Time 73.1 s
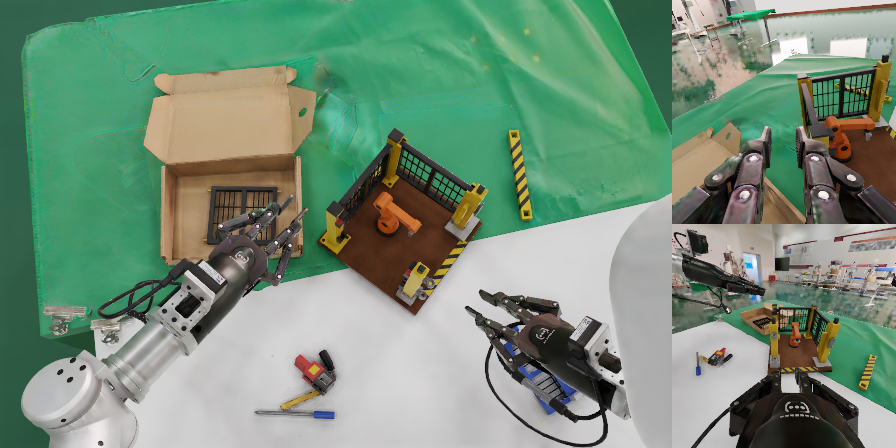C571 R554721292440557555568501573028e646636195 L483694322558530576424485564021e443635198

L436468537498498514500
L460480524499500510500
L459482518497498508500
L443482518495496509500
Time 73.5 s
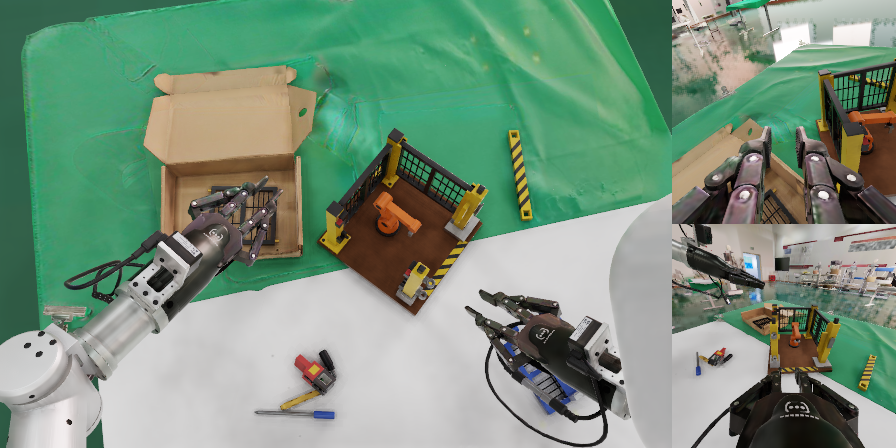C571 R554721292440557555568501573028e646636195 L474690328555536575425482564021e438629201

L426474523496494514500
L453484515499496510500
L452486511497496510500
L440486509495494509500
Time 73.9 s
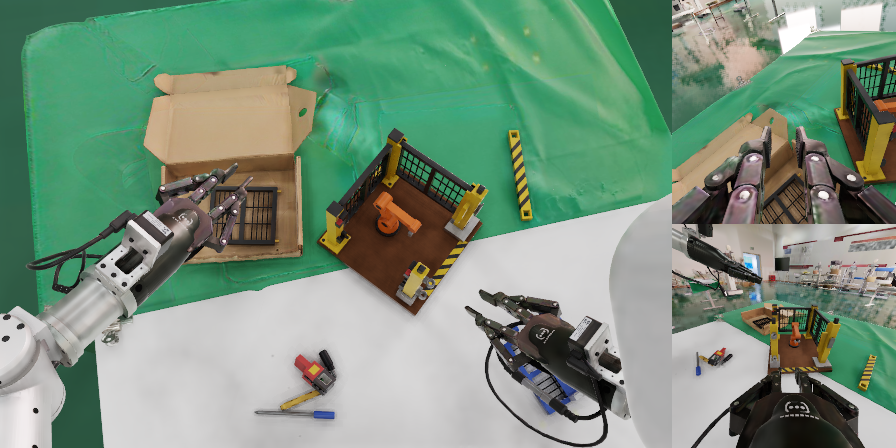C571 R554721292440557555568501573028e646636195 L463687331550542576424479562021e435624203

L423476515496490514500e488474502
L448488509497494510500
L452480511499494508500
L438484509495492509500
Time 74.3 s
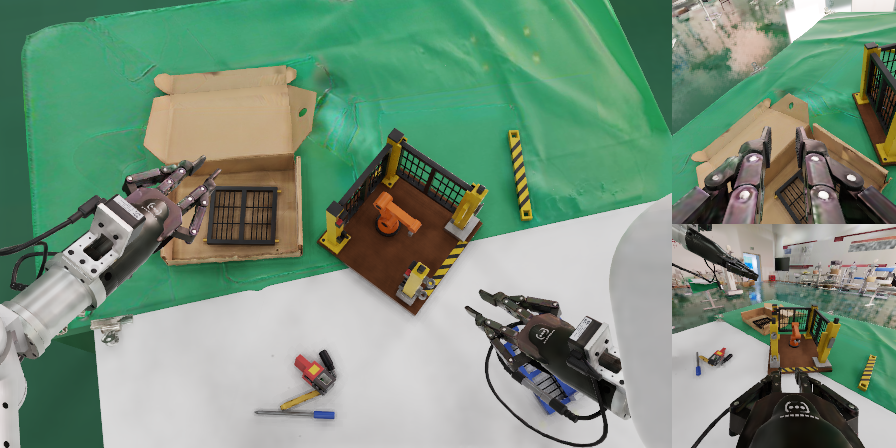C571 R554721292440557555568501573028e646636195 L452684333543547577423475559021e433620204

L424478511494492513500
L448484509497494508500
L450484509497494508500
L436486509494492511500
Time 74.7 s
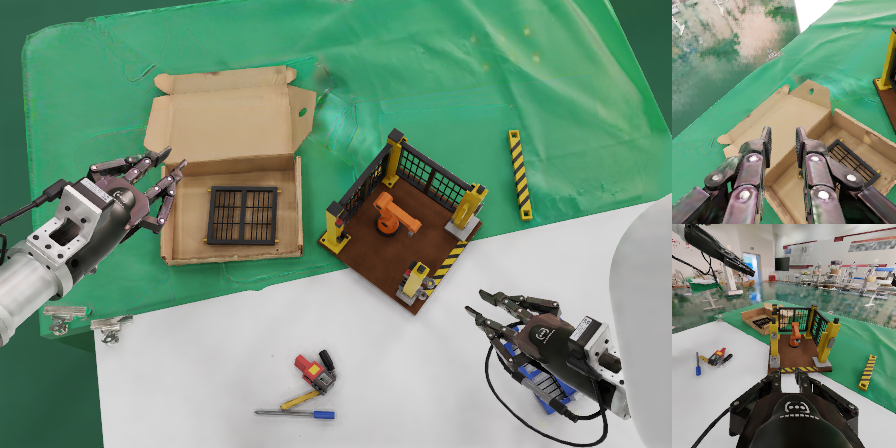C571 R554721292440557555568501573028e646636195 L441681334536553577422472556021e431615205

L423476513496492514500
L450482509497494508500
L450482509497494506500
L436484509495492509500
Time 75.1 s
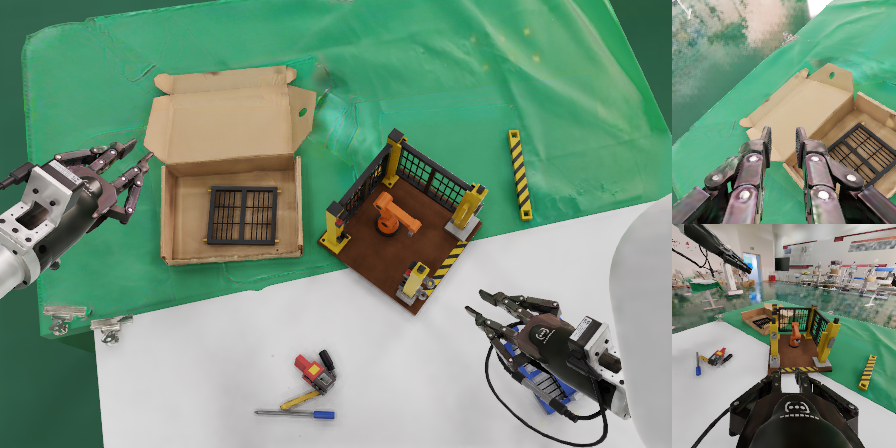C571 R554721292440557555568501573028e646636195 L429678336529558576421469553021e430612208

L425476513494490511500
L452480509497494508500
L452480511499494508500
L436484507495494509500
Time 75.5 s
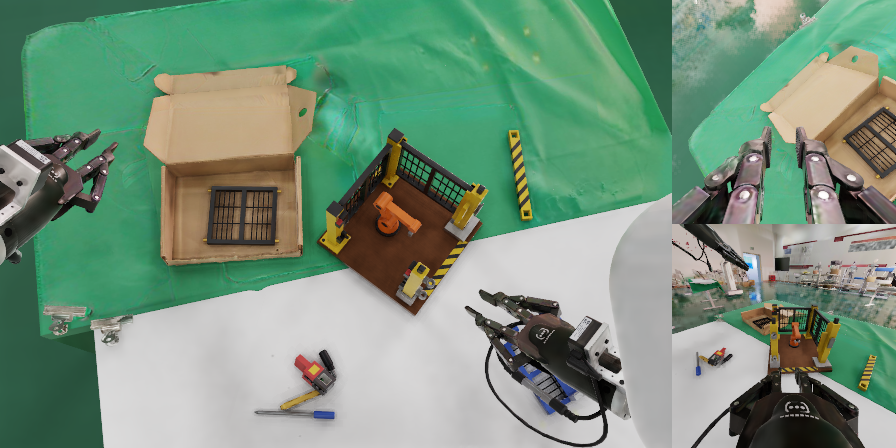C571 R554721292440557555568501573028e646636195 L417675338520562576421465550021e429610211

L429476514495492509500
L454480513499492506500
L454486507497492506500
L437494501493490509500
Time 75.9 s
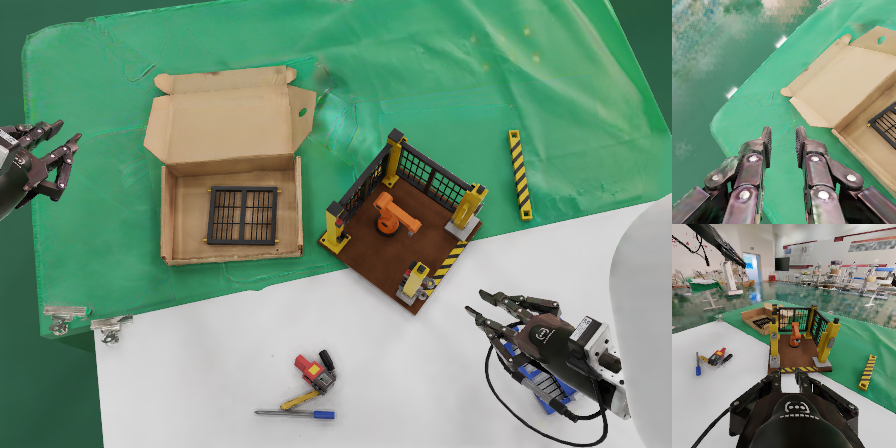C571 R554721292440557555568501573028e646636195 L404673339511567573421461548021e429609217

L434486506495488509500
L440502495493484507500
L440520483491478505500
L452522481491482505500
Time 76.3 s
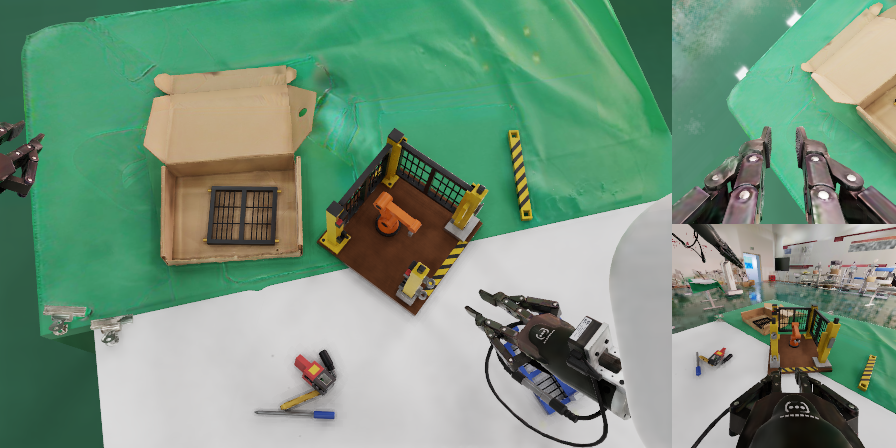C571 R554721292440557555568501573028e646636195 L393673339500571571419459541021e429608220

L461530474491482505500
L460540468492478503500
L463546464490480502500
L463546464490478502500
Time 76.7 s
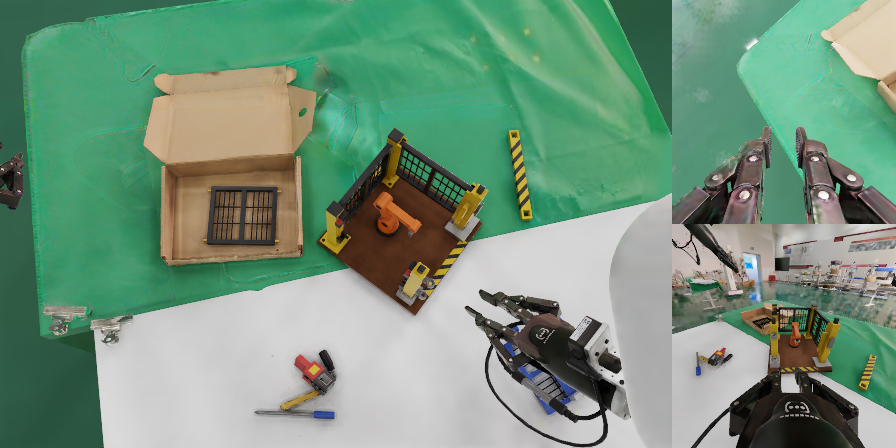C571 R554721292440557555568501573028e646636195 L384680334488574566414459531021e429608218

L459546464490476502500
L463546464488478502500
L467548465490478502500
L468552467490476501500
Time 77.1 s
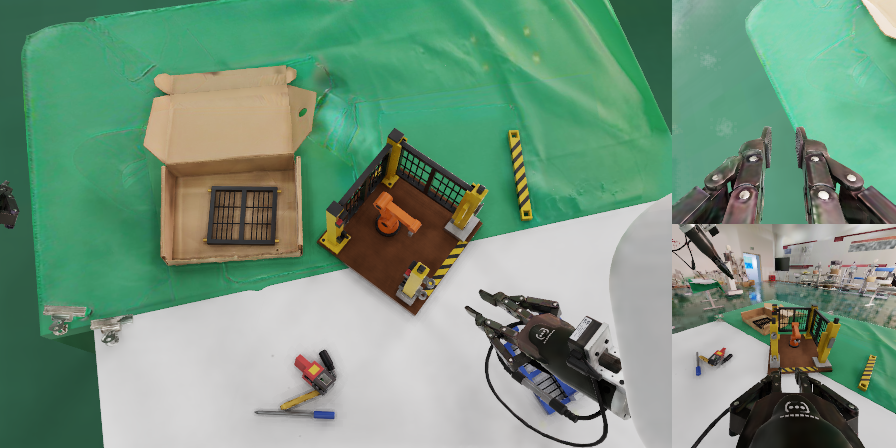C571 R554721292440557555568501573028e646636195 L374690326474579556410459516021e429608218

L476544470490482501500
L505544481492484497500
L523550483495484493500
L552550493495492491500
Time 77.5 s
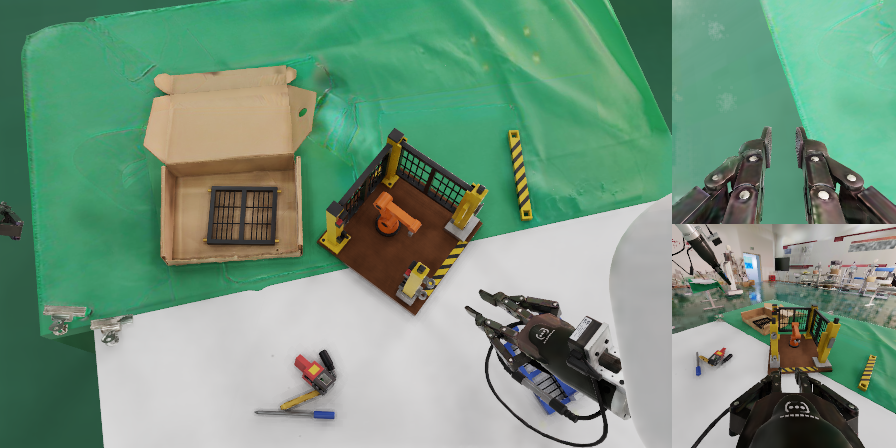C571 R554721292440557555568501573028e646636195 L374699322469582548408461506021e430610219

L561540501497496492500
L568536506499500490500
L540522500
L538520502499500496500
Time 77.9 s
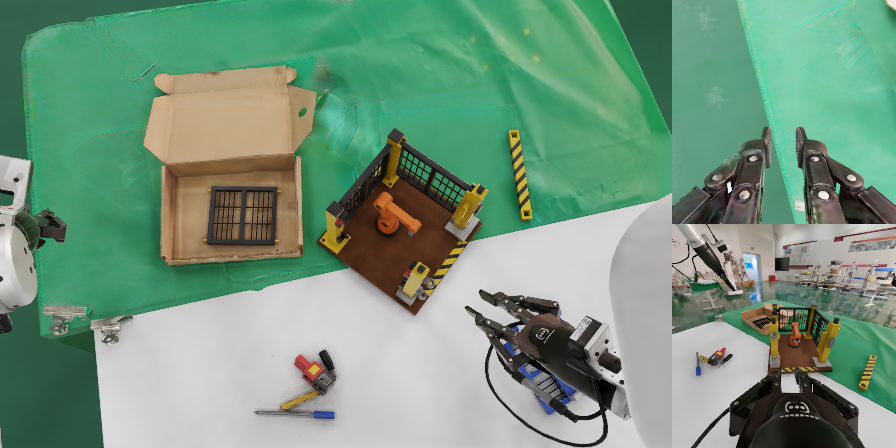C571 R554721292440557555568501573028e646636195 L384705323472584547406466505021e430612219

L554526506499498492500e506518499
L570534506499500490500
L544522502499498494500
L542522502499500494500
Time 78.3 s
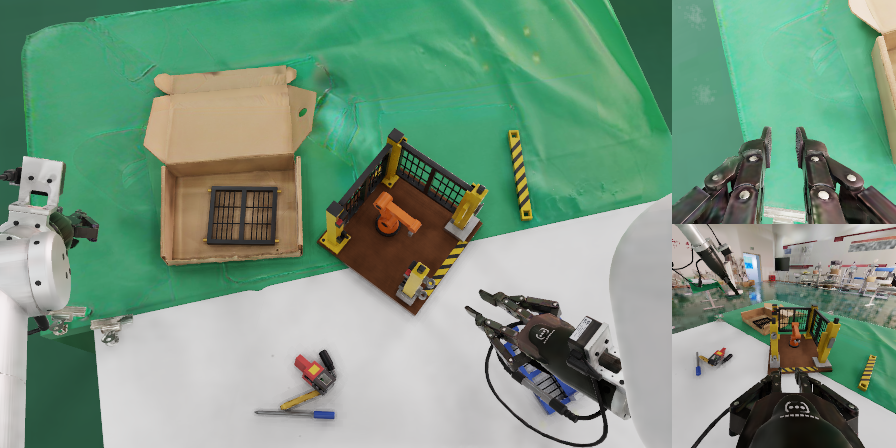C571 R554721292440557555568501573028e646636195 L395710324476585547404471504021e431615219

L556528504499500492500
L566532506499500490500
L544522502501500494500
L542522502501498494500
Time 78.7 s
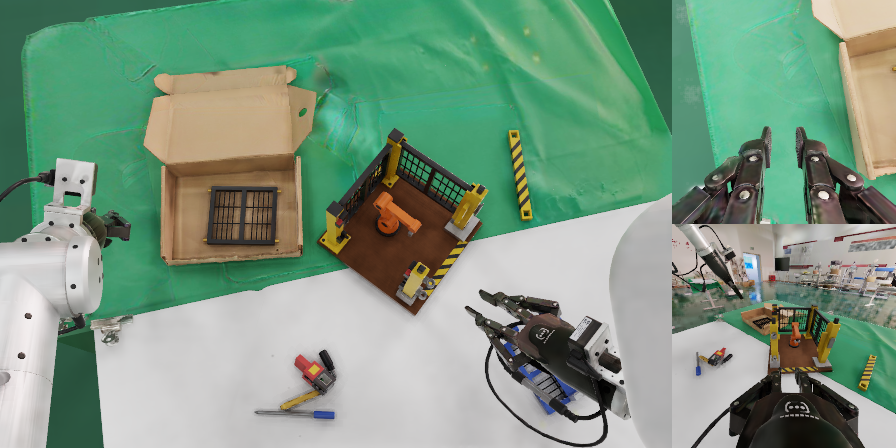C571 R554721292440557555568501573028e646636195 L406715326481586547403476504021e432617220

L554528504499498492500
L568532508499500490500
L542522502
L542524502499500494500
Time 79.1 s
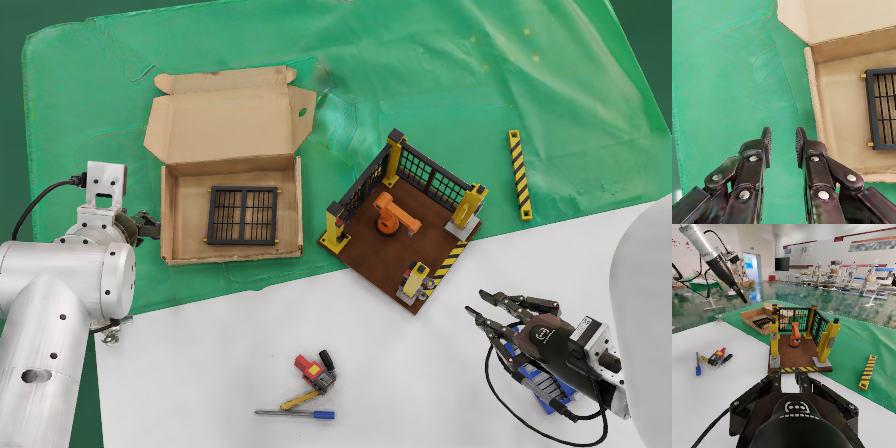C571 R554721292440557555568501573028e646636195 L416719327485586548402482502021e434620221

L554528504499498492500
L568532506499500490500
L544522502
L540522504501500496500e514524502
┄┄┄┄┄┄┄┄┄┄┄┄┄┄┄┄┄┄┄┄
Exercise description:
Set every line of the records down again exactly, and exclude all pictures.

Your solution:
Time 73.1 s
C571 R554721292440557555568501573028e646636195 L483694322558530576424485564021e443635198

L436468537498498514500
L460480524499500510500
L459482518497498508500
L443482518495496509500
Time 73.5 s
C571 R554721292440557555568501573028e646636195 L474690328555536575425482564021e438629201

L426474523496494514500
L453484515499496510500
L452486511497496510500
L440486509495494509500
Time 73.9 s
C571 R554721292440557555568501573028e646636195 L463687331550542576424479562021e435624203

L423476515496490514500e488474502
L448488509497494510500
L452480511499494508500
L438484509495492509500
Time 74.3 s
C571 R554721292440557555568501573028e646636195 L452684333543547577423475559021e433620204

L424478511494492513500
L448484509497494508500
L450484509497494508500
L436486509494492511500
Time 74.7 s
C571 R554721292440557555568501573028e646636195 L441681334536553577422472556021e431615205

L423476513496492514500
L450482509497494508500
L450482509497494506500
L436484509495492509500
Time 75.1 s
C571 R554721292440557555568501573028e646636195 L429678336529558576421469553021e430612208

L425476513494490511500
L452480509497494508500
L452480511499494508500
L436484507495494509500
Time 75.5 s
C571 R554721292440557555568501573028e646636195 L417675338520562576421465550021e429610211

L429476514495492509500
L454480513499492506500
L454486507497492506500
L437494501493490509500
Time 75.9 s
C571 R554721292440557555568501573028e646636195 L404673339511567573421461548021e429609217

L434486506495488509500
L440502495493484507500
L440520483491478505500
L452522481491482505500
Time 76.3 s
C571 R554721292440557555568501573028e646636195 L393673339500571571419459541021e429608220

L461530474491482505500
L460540468492478503500
L463546464490480502500
L463546464490478502500
Time 76.7 s
C571 R554721292440557555568501573028e646636195 L384680334488574566414459531021e429608218

L459546464490476502500
L463546464488478502500
L467548465490478502500
L468552467490476501500
Time 77.1 s
C571 R554721292440557555568501573028e646636195 L374690326474579556410459516021e429608218

L476544470490482501500
L505544481492484497500
L523550483495484493500
L552550493495492491500
Time 77.5 s
C571 R554721292440557555568501573028e646636195 L374699322469582548408461506021e430610219

L561540501497496492500
L568536506499500490500
L540522500
L538520502499500496500
Time 77.9 s
C571 R554721292440557555568501573028e646636195 L384705323472584547406466505021e430612219

L554526506499498492500e506518499
L570534506499500490500
L544522502499498494500
L542522502499500494500
Time 78.3 s
C571 R554721292440557555568501573028e646636195 L395710324476585547404471504021e431615219

L556528504499500492500
L566532506499500490500
L544522502501500494500
L542522502501498494500
Time 78.7 s
C571 R554721292440557555568501573028e646636195 L406715326481586547403476504021e432617220

L554528504499498492500
L568532508499500490500
L542522502
L542524502499500494500
Time 79.1 s
C571 R554721292440557555568501573028e646636195 L416719327485586548402482502021e434620221

L554528504499498492500
L568532506499500490500
L544522502
L540522504501500496500e514524502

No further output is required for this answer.